Support and General Use > Audio Playback, Database and Playlists
A single track, duplicated by TagCache
Llorean:
My frustration was with the fact that he claimed to be 100% certain of something without providing any details as to what testing he did that actually proved it. He never did something that verifies that it was the same file, as far as he described to me. He also made a claim that there was a list of songs that were affected, which is absolute nonsense, and never provided that list.
So my frustration circles around the fact that instead of accepting the help I was trying to offer, he ignored it, followed his own path, and repeated to me both hearsay (the list of songs that he has not provided) and information that he can't back up (his 100% certainty that they're the same song while the evidence he provides actually suggests that they aren't the same song).

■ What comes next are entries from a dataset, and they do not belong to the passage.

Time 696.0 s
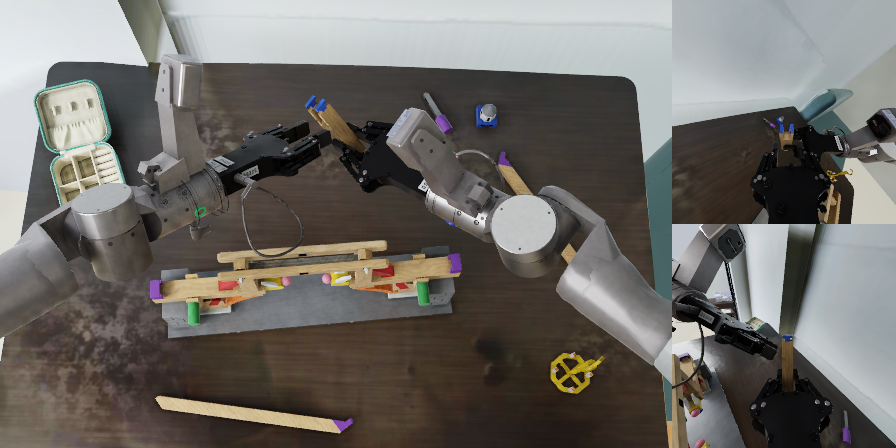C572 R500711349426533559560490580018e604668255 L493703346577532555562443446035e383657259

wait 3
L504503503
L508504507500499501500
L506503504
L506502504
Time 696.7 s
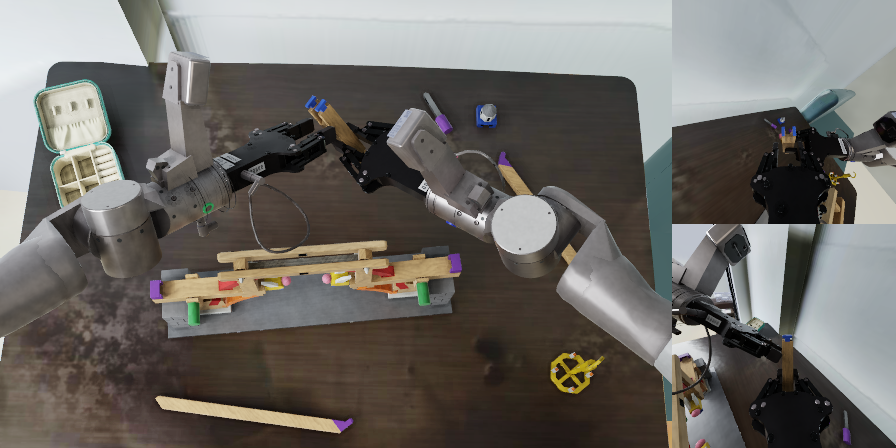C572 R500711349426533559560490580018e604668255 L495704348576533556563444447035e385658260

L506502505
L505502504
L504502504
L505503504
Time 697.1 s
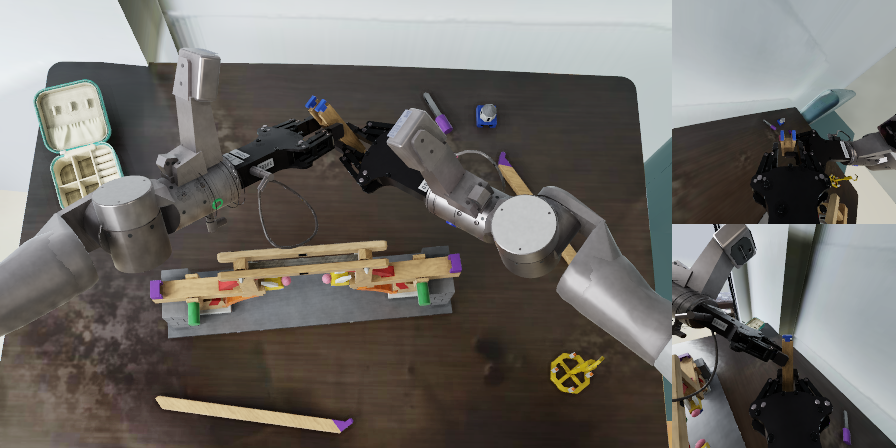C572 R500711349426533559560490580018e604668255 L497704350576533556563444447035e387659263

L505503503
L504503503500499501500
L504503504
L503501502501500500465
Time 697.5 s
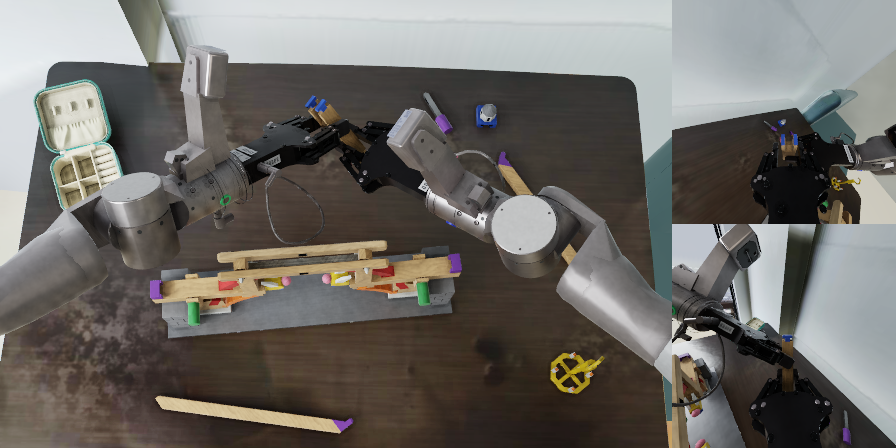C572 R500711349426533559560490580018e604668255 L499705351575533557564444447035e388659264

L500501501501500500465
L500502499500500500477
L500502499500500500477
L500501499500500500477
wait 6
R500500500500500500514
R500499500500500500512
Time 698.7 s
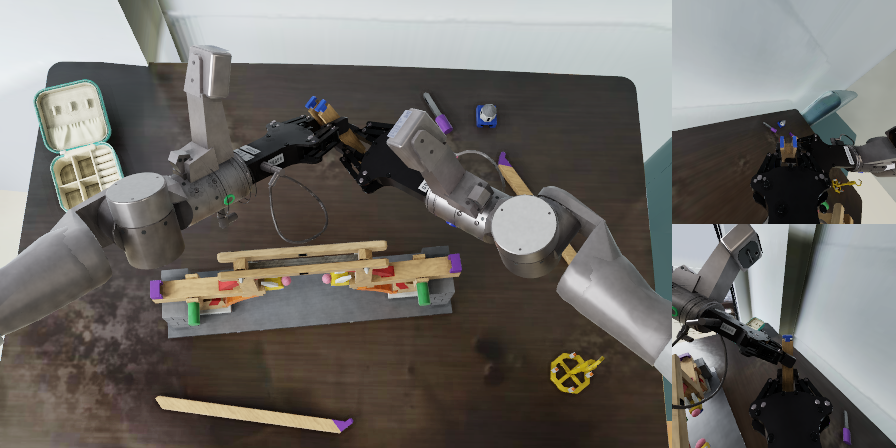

I may have shouted at him yes, but I'm human, and I can lose my temper at times, as can anyone, and it's especially likely to happen when someone comes and asks me for help, I provide them with exactly one thing to do, and instead of doing it they repeat to me information that they've already told me as if somehow I'm too stupid to see in it what they think they see in it, rather than assuming that since I'm one of the persons they came to for help, maybe *I* see something that they don't and may have a better understanding of what's going on.
In all honesty, I'll probably snap at someone about half the times they come to me for help and then ignore my requests, because that is my biggest pet peeve: People who request help from an 'expert' and then ignore the suggestions or requests of the expert because they're so certain they know what's going wrong that they can't be bothered to verify it for him. I know I'm not right all the time. In fact, there's a fairly large amount of time something new or unsolved comes along. But the first step is always determining for certain what's going wrong, and that requires evidence.
soap:
--- Quote from: Chickenhead on September 27, 2006, 02:36:53 PM ---Well yes, I thought I had. To recap:
- loaded the file, rebuilt the database. I have two entries named the same in the Artist->album view for that album.
- erased the file, copied it back up with a different file name and slightly different track name, rebuild database
End result, two entries...one with the original title, one with the new title, both pointing at same file (as far as I can tell, since they both play the file and they both say the name of the file before playing on screen).
--- End quote ---
Let us break this down.
--- Quote from: Chickenhead on September 27, 2006, 02:36:53 PM ---- erased the file, copied it back up with a different file name
--- End quote ---
Here is where the previous hint by xlarge comes in. By deleting the file you most likely simply moved it to the hidden Recycle Bin.
--- Quote from: Chickenhead on September 27, 2006, 02:36:53 PM ---End result, two entries...one with the original title, one with the new title
--- End quote ---
Right, the one with the original title is most likely still on your drive, just in the hidden Recycle Bin which tagcache is still able to index.
--- Quote from: Chickenhead on September 27, 2006, 02:36:53 PM ---both pointing at same file (as far as I can tell, since they both play the file and they both say the name of the file before playing on screen).
--- End quote ---
They both sound the same because the two different files being played have the identical audio content (by your own description), only a different filename (which wouldn't show up in tagcache, for tagcache displays tags.
This gets right to the heart of the test Llorean asked you to perform from day one. By creating and saving a playlist with both entries for the song in it, you could open the playlist in a text editor and see the real, full path to the actual location of the tracks being indexed, and most likely you would find one copy resides in the Recycle Bin, while the other is where you intentionally placed it.
Or you might discover there are two different tracks on your drive indexed the same due to identical tags. Either way you would learn TagCache was doing exactly what it was supposed to do.
Or you might discover TagCache was infact indexing the same file twice. This would be a bug and nice to find. The amazing thing is Llorean's test (which he asked for less than one hour after your original query) would have answered all these questions within ten minutes.